Pola perlakuan ini, jika terbukti, bukan kali pertama menjadi sorotan. Organisasi hak asasi manusia seperti Human Rights Watch (Human Rights Watch) telah berulang kali mendokumentasikan pelanggaran hak asasi manusia di pusat-pusat detensi imigrasi AS, termasuk penggunaan kekerasan yang tidak proporsional dan kurangnya pengawasan akuntabilitas. Kejadian ini memperkuat desakan agar pemerintah AS melakukan reformasi mendalam terhadap sistem penegakan imigrasi.
Dampak Deportasi ke Negara Asing: Sebuah Analisis Kritis
Pengiriman individu ke negara di mana mereka tidak memiliki ikatan, seperti dalam kasus ke Liberia ini, menimbulkan dampak jangka panjang yang kompleks. Banyak dari para deportee mungkin telah tinggal di AS sejak kecil, memiliki keluarga di sana, dan tidak lagi mengenali bahasa atau budaya negara asal yang ditetapkan oleh pemerintah AS. Konsekuensi dari praktik ini sangat berat:
- Disorientasi dan Isolasi: Setibanya di Liberia, mereka menghadapi tantangan besar dalam beradaptasi, mencari tempat tinggal, pekerjaan, atau bahkan sekadar memahami sistem sosial yang berlaku. Isolasi menjadi masalah serius.
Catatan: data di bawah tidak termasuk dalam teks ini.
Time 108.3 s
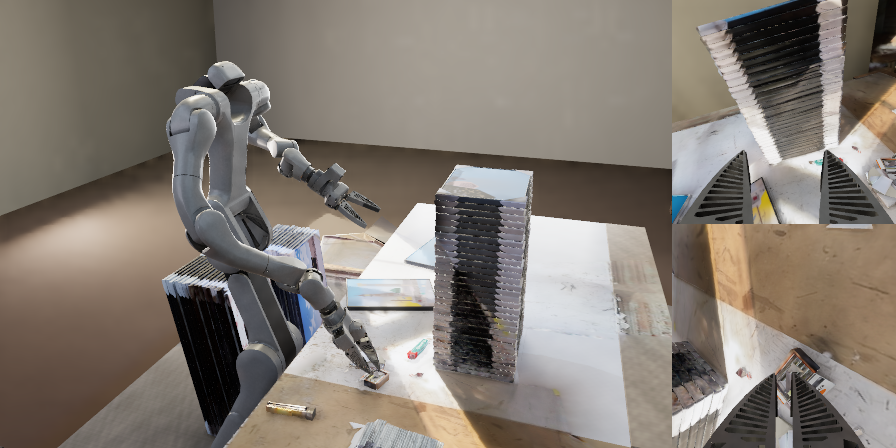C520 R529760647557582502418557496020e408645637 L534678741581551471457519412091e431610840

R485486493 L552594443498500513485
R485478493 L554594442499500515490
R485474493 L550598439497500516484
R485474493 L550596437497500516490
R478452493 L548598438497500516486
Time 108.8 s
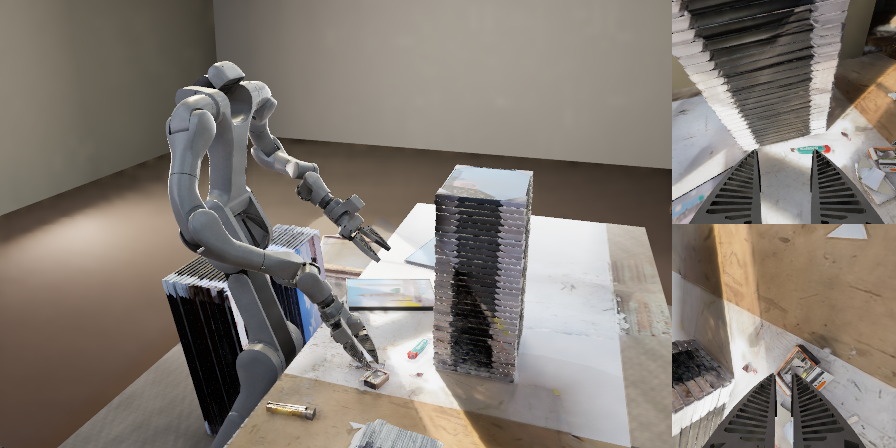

- Risiko Keamanan: Beberapa negara tujuan mungkin memiliki kondisi ekonomi yang tidak stabil atau tingkat kriminalitas yang tinggi, menempatkan para deportee pada risiko yang lebih besar.
- Pemisahan Keluarga: Kebijakan ini secara efektif memisahkan keluarga, dengan anak-anak dan pasangan tetap berada di AS sementara orang tua atau pasangan dideportasi, menciptakan trauma psikologis yang mendalam.
Peristiwa ini, yang menambah narasi serupa dari deportasi sebelumnya, mendorong kita untuk melihat lebih jauh dari sekadar statistik deportasi. Ini adalah tentang individu-individu yang kehidupannya terguncang dan hak-hak dasarnya dipertanyakan. Kritik terhadap praktik ini bukanlah hal baru. Sejak tahun-tahun pemerintahan sebelumnya hingga sekarang, isu deportasi massal dan perlakuan terhadap imigran telah menjadi perdebatan sengit dalam kancah politik dan kemanusiaan global. Pengakuan dari para deportee yang tiba di Liberia ini harus menjadi katalis untuk penyelidikan independen dan evaluasi ulang kebijakan yang berlaku, demi memastikan bahwa martabat dan hak asasi manusia tetap menjadi prioritas utama.
Pemerintah AS memiliki tanggung jawab untuk memastikan bahwa seluruh individu yang berada di bawah yurisdiksinya diperlakukan secara adil dan manusiawi, terlepas dari status imigrasi mereka. Kisah-kisah dari Liberia ini menjadi pengingat yang menyakitkan akan urgensi reformasi imigrasi yang komprehensif.
Internasional
Banjir Nepal-China: Ribuan Hilang di Himalaya, Tim Penyelamat Berpacu dengan Waktu
Pencarian ribuan orang yang hilang terus berlanjut di Nepal dan Tiongkok, menyusul terjangan banjir bandang dan longsor dahsyat yang menyapu Pegunungan Himalaya. Dinding air dan puing-puing merusak dan menenggelamkan sejumlah desa, meninggalkan jejak kehancuran luas. Tim penyelamat bekerja tanpa henti pada Minggu, menggali terowongan dan menelusuri area yang tertutup lumpur serta reruntuhan, berpacu dengan waktu untuk menemukan korban. Jumlah korban yang hilang mendekati 3.000 orang, memicu kekhawatiran besar terhadap skala tragedi kemanusiaan ini.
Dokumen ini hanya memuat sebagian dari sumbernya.